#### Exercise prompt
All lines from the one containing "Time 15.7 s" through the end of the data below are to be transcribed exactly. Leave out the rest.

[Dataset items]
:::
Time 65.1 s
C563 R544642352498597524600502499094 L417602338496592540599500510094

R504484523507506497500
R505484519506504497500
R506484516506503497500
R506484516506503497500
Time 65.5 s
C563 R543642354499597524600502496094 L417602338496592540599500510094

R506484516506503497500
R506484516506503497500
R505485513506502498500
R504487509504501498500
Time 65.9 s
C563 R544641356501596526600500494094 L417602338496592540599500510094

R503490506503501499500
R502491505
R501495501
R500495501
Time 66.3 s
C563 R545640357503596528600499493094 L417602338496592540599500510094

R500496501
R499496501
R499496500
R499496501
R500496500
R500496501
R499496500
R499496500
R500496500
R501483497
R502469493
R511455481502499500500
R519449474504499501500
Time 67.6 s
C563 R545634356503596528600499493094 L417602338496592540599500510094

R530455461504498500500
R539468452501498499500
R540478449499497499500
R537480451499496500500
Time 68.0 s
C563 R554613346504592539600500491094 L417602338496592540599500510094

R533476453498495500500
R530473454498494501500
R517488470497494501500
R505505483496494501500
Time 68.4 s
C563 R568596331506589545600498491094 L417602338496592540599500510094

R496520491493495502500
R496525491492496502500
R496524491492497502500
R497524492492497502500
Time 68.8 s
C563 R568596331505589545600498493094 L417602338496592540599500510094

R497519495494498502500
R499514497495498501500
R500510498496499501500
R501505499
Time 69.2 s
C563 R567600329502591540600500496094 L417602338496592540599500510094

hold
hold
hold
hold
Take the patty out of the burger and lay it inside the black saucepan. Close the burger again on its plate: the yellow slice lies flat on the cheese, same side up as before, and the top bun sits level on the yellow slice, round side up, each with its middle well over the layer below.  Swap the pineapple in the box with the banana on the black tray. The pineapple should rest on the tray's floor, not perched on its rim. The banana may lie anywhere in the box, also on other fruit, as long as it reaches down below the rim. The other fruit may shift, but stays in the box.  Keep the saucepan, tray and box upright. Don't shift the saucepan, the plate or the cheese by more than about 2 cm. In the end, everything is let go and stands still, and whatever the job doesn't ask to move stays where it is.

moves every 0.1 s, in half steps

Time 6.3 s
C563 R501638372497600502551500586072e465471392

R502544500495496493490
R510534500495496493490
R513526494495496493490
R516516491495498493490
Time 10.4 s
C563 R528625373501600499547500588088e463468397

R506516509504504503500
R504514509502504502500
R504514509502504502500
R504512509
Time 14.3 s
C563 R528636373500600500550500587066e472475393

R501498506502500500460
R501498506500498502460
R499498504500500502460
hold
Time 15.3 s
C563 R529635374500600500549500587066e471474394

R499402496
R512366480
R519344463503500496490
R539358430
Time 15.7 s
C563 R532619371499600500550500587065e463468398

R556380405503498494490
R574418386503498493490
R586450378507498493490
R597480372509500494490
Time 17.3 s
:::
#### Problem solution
Time 15.7 s
C563 R532619371499600500550500587065e463468398

R556380405503498494490
R574418386503498493490
R586450378507498493490
R597480372509500494490
Time 17.3 s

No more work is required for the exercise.